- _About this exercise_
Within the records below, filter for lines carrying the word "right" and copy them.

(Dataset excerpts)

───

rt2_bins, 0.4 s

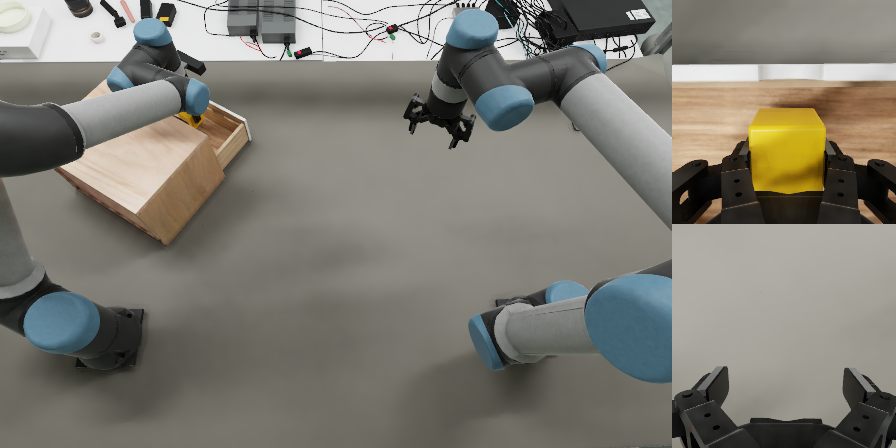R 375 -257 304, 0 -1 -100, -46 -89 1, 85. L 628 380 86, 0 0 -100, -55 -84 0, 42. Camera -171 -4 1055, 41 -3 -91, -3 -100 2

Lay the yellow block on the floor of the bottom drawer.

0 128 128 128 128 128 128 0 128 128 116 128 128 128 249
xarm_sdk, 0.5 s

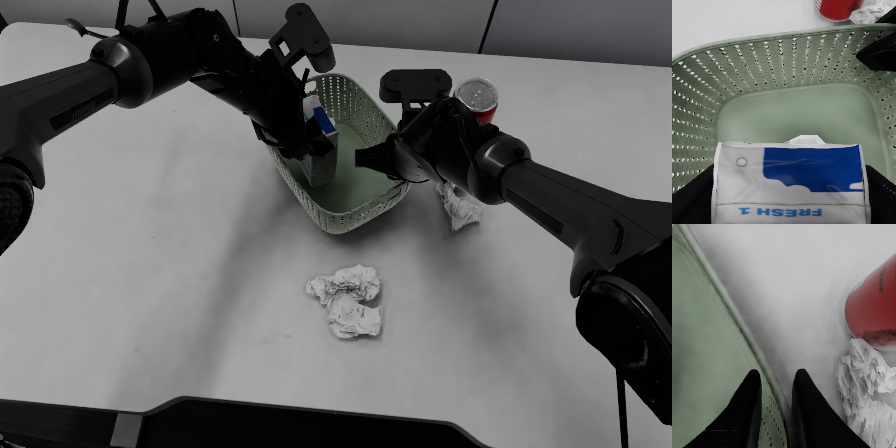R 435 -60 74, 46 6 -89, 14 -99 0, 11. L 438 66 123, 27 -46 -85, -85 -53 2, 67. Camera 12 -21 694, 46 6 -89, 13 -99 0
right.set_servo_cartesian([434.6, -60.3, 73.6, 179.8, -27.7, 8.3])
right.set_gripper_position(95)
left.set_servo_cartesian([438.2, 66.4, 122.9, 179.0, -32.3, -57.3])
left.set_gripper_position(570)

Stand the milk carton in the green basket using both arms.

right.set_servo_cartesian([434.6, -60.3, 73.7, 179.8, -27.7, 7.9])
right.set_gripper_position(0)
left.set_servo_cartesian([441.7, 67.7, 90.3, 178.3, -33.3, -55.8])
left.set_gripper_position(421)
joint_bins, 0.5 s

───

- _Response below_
right.set_servo_cartesian([434.6, -60.3, 73.6, 179.8, -27.7, 8.3])
right.set_gripper_position(95)
right.set_servo_cartesian([434.6, -60.3, 73.7, 179.8, -27.7, 7.9])
right.set_gripper_position(0)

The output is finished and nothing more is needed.